Reward maximisation in a system

Do human in a system seeks to move towards homeostasis or heterostasis? Do we seek a state of stability of equilibrium or do we seek a condition of maximal or optimal functioning?

The Alignment Problem by Brian Christian touches on the intersection among pedagogy, psychology, societal norms, reward function, animal behaviours and machine learning. His book addresses the alignment problem in the domain of machine learning. The considerations highlighted in the book, though it is in the context of machine learning, could be translated to the different aspects of our life.

The subject of homeostasis and heterostasis stands out for me as I have been thinking about reward maximisation, motivation and the interactions among different entities. System in this context could be refer to the structure of a personal life, or an organisation or even a country. In Singapore, we are not foreign to multiple bonus structures, in which the government incentivises desirable behaviours of the citizens. In an organisation, we have KPIs or OKRs. In our personal life, we can also employ different system, from gamification, to streak mentality to setting SMART goals.

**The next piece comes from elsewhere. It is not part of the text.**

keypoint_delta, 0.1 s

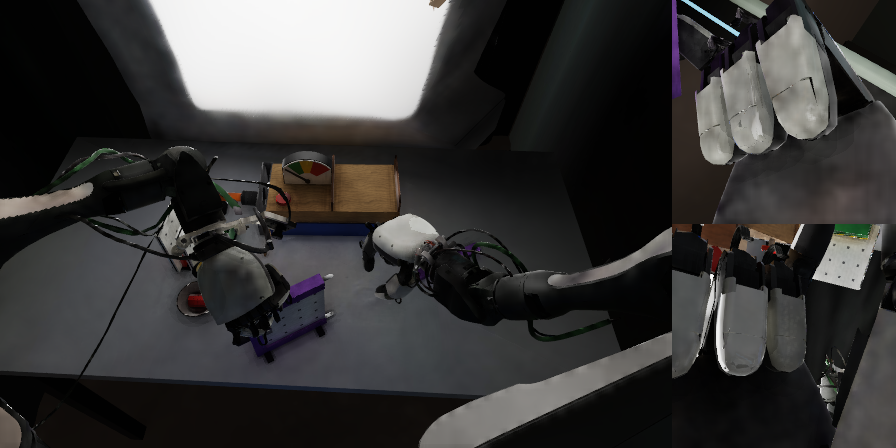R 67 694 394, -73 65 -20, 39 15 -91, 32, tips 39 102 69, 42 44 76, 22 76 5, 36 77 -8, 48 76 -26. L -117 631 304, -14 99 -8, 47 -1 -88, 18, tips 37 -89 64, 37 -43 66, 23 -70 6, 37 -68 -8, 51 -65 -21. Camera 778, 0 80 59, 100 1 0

We probably hear statements like this:

“It will have been better for <Person X> to have done <Action A1> instead of <Action A2> when interacting with <Person Y/Group Y> in the context of <Event E1> to prevent <Consequences C1>.”

“<Organisation Y> is giving <bonus B1> in expectation of <Action A3>. <Organisation Z> cannot match up to <bonus B1>, therefore the expectation of <Action A3> does not exist.”

On the surface level, it might seems reasonable to have this assumptions. The people making the above statements could even make concrete justifications to their assumptions. However we may make sweeping statements like this without considering the motivation/reward function of the individuals or groups.

If the nature of human being is to seek reward maximisation, we could already be seeing a diverse, and perhaps diverging reward functions.

For example, <Group Y.Person 1> may prefer <Action A1> but <Group Y.Person 2> may prefer <Action A2>. And the person, <Group Y.Person 3> making the statement in favour of <Action A1> may be in constant contact of <Group Y.Person 1> and less contact with <Group Y.Person 2>. In this case, <Group Y.Person 3> may think that <Action A1> stands in agreement to benefit people more than <Action A2>.

Granted that both <Action A1> and <Action A2> are going to have certain negative consequences, how then can we best decide on the actions to undertake. Real life is unlike the virtual world, most of the times, we are only able to take that one exact action at that exact point in time. Unfortunately, when Person X choose to undertake one action over the other, only the negative consequences of a single action will pan out. Real life also don’t come with time machine. This leaves us only with our own imagination and extrapolation as to what will happen, suppose if the other action is taken. I’ve been reading Rationality by Eliezer Yudkowsky in which he constantly refers to Bayesian Reasoning. I couldn’t fully grasp the concept yet due to my superficial statistical background but the notion of application of probability theory to inductive reasoning seems the closest to which we could have a Dr Strange like experience of living through the various scenarios.

Similarly, for the second statement, if we were to break down the organisational dynamics, we can roughly see two slightly differing reward function. Employees may be seeking recognition, growth opportunities and financial incentives. An employer strives to enhance productivity, retain talent and achieve business opportunities. The objectives of the employee and the employer may not always fully aligned and there are intricacies to consider in maintaining a delicate balance.

One set of contradictory rewards that occur to employees and employers, especially at a resource constraint company, is the maximisation of financial incentives for individuals and the maximisation of profit for the organisation. The big tech constantly makes news about bad working conditions and putting priorities of profit over people.

To address the complexities of conflicting reward functions, it is crucial to delve into the motivations and reward functions of individuals or groups. Rather than making sweeping assumptions, it is essential to consider the unique perspectives, desires, and priorities of each stakeholder. This understanding forms the foundation for effective decision-making and navigating the intricacies of reward maximisation. By actively engaging in discussions and valuing different perspectives, it becomes possible to uncover common ground and build consensus.

Policy-based approaches led to a system—be it animal, human, or machine—with highly trained “muscle memory.” The right behavior just flowed effortlessly. Value-based approaches, by contrast, led to a system with a highly trained “spider-sense.” It could tell right away if a situation was threatening or promising. Either, alone, if fully developed, was enough. In practice, however, policy-based approaches and value-based approaches went hand in hand. Barto and Sutton began to elaborate an idea known as the “actor-critic” architecture, where the “actor” half of the system would learn to take good actions, and the “critic” half would learn to predict future rewards.

Christian’s book also touched on the policy-based and value-based approach to shaping behaviour. By utilising the “actor-critic” architecture, both the employer and employee can form a constant feedback loop to desirable outcomes.